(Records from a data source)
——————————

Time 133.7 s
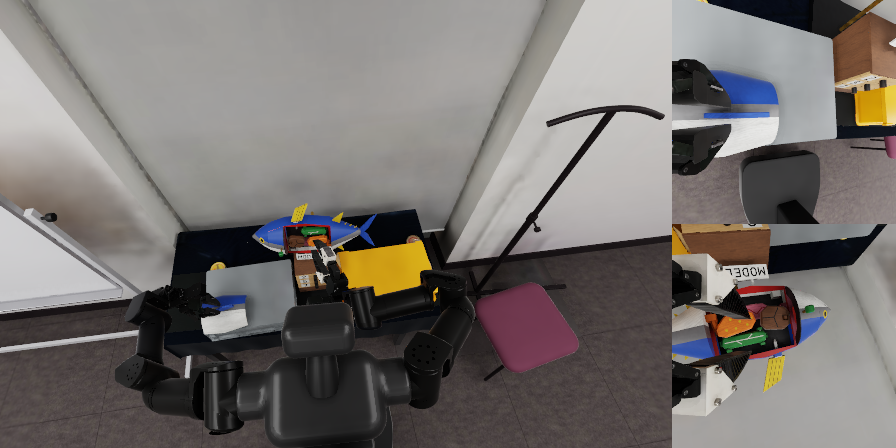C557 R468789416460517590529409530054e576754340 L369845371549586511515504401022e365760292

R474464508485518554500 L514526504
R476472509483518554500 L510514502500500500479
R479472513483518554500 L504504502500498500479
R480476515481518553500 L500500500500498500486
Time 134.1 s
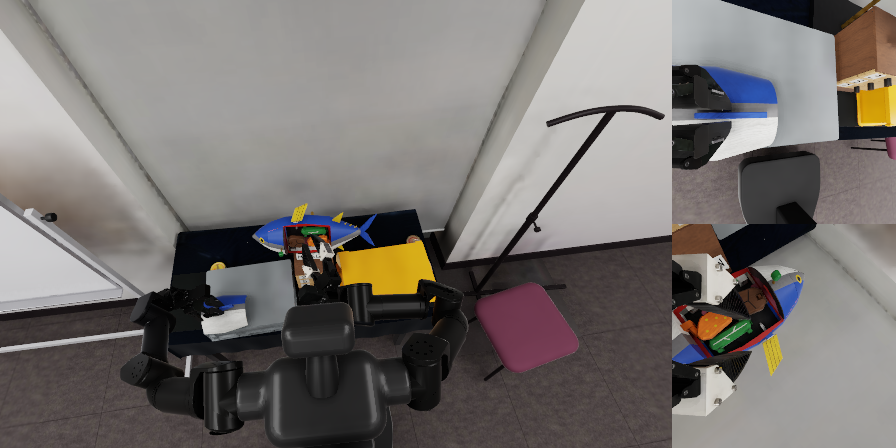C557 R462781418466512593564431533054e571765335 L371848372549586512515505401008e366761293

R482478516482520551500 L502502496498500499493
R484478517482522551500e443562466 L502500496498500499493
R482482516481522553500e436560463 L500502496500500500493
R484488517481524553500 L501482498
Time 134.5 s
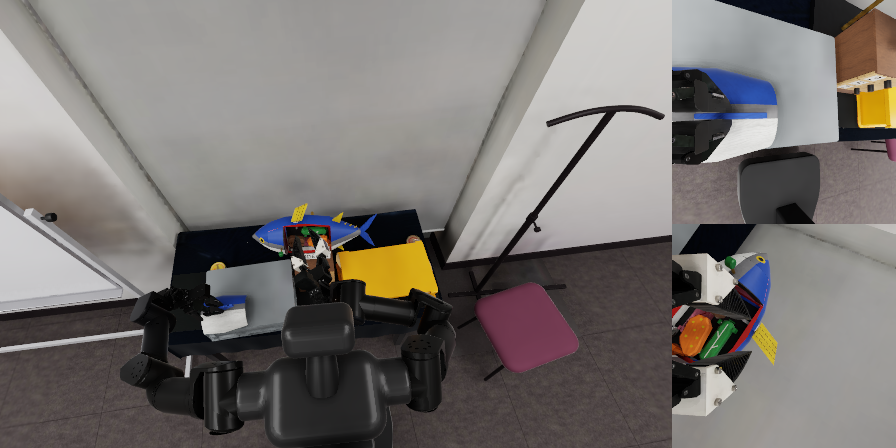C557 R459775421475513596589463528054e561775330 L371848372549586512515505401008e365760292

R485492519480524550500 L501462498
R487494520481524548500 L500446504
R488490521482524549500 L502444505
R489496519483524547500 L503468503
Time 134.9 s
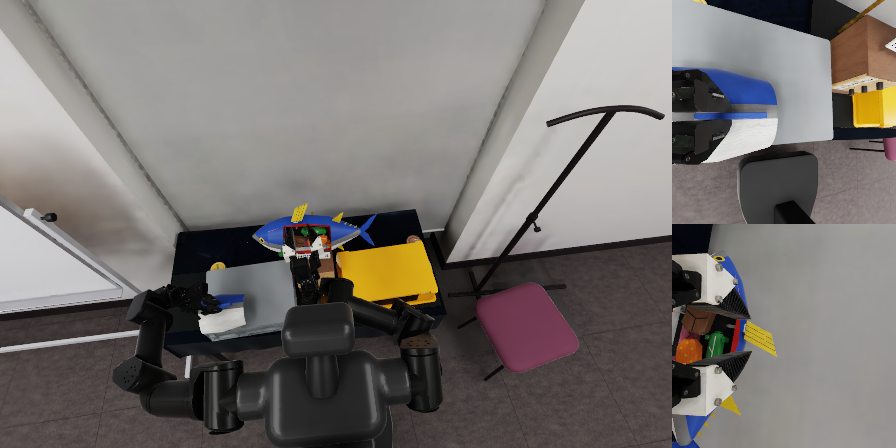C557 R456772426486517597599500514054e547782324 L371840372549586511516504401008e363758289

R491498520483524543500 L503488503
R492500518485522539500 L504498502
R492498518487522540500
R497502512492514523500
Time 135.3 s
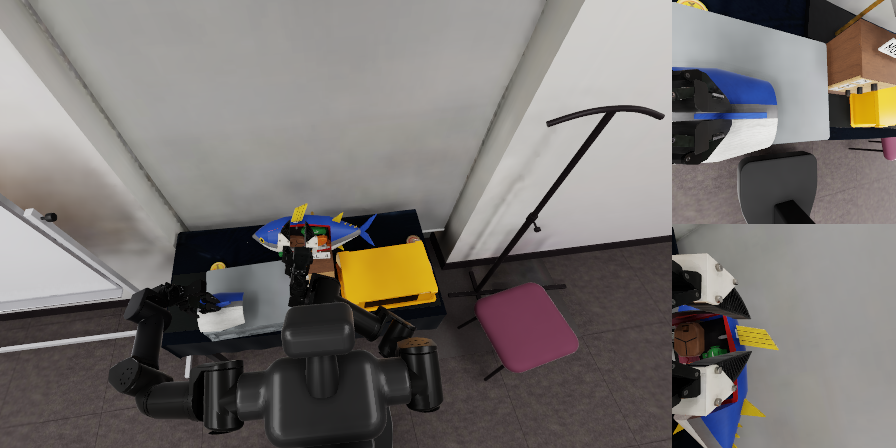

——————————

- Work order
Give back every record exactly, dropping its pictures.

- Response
Time 133.7 s
C557 R468789416460517590529409530054e576754340 L369845371549586511515504401022e365760292

R474464508485518554500 L514526504
R476472509483518554500 L510514502500500500479
R479472513483518554500 L504504502500498500479
R480476515481518553500 L500500500500498500486
Time 134.1 s
C557 R462781418466512593564431533054e571765335 L371848372549586512515505401008e366761293

R482478516482520551500 L502502496498500499493
R484478517482522551500e443562466 L502500496498500499493
R482482516481522553500e436560463 L500502496500500500493
R484488517481524553500 L501482498
Time 134.5 s
C557 R459775421475513596589463528054e561775330 L371848372549586512515505401008e365760292

R485492519480524550500 L501462498
R487494520481524548500 L500446504
R488490521482524549500 L502444505
R489496519483524547500 L503468503
Time 134.9 s
C557 R456772426486517597599500514054e547782324 L371840372549586511516504401008e363758289

R491498520483524543500 L503488503
R492500518485522539500 L504498502
R492498518487522540500
R497502512492514523500
Time 135.3 s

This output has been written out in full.